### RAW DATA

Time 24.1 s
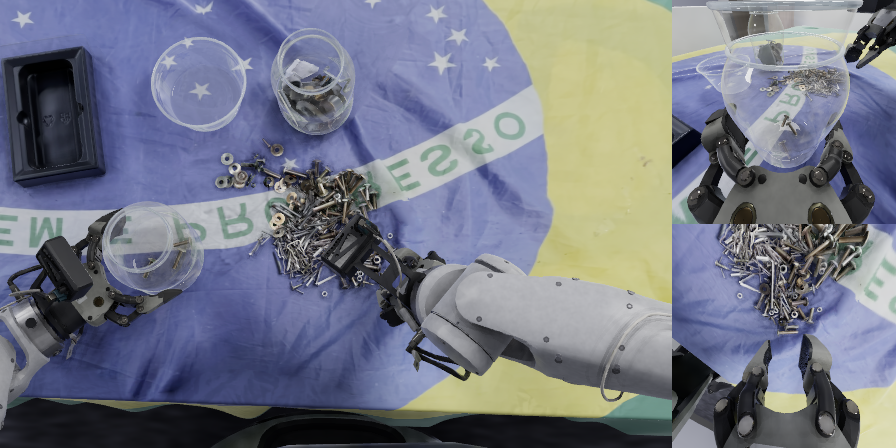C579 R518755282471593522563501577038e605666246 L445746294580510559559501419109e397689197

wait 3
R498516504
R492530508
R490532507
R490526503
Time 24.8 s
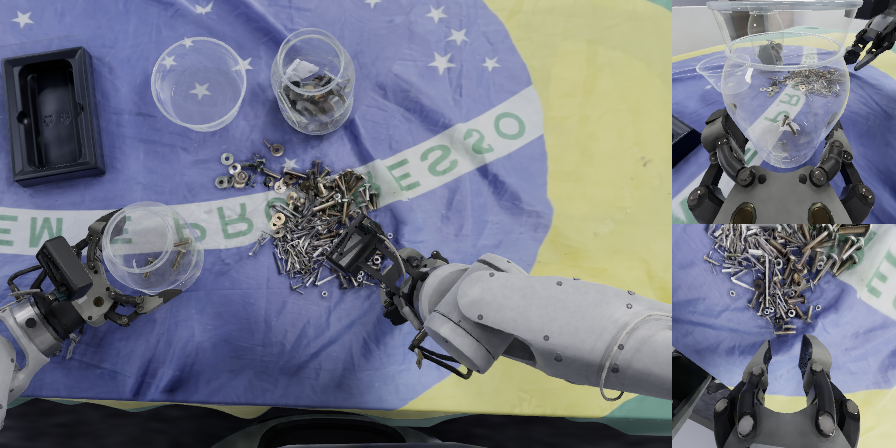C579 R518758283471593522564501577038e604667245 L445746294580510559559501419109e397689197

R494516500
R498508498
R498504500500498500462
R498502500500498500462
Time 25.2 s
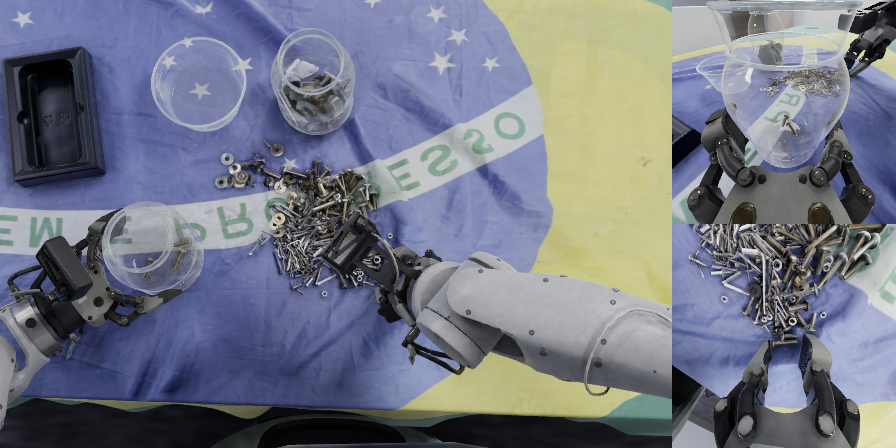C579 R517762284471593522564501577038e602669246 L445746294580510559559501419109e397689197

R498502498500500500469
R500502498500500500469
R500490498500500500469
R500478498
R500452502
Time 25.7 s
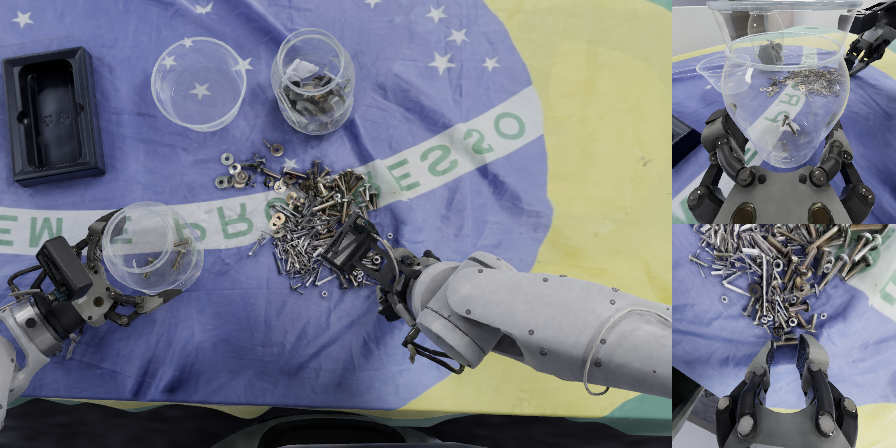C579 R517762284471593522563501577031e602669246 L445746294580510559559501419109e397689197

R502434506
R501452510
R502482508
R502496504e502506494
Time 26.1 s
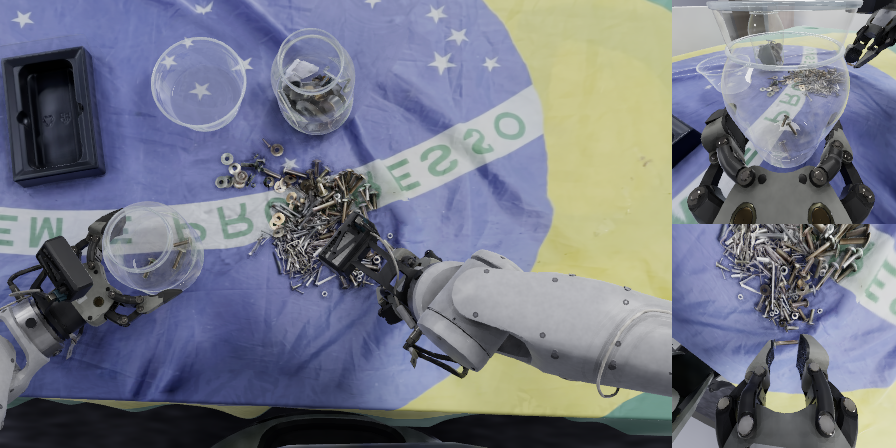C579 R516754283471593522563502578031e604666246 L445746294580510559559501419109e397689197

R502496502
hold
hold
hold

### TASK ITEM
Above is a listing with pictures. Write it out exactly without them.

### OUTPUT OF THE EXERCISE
Time 24.1 s
C579 R518755282471593522563501577038e605666246 L445746294580510559559501419109e397689197

wait 3
R498516504
R492530508
R490532507
R490526503
Time 24.8 s
C579 R518758283471593522564501577038e604667245 L445746294580510559559501419109e397689197

R494516500
R498508498
R498504500500498500462
R498502500500498500462
Time 25.2 s
C579 R517762284471593522564501577038e602669246 L445746294580510559559501419109e397689197

R498502498500500500469
R500502498500500500469
R500490498500500500469
R500478498
R500452502
Time 25.7 s
C579 R517762284471593522563501577031e602669246 L445746294580510559559501419109e397689197

R502434506
R501452510
R502482508
R502496504e502506494
Time 26.1 s
C579 R516754283471593522563502578031e604666246 L445746294580510559559501419109e397689197

R502496502
hold
hold
hold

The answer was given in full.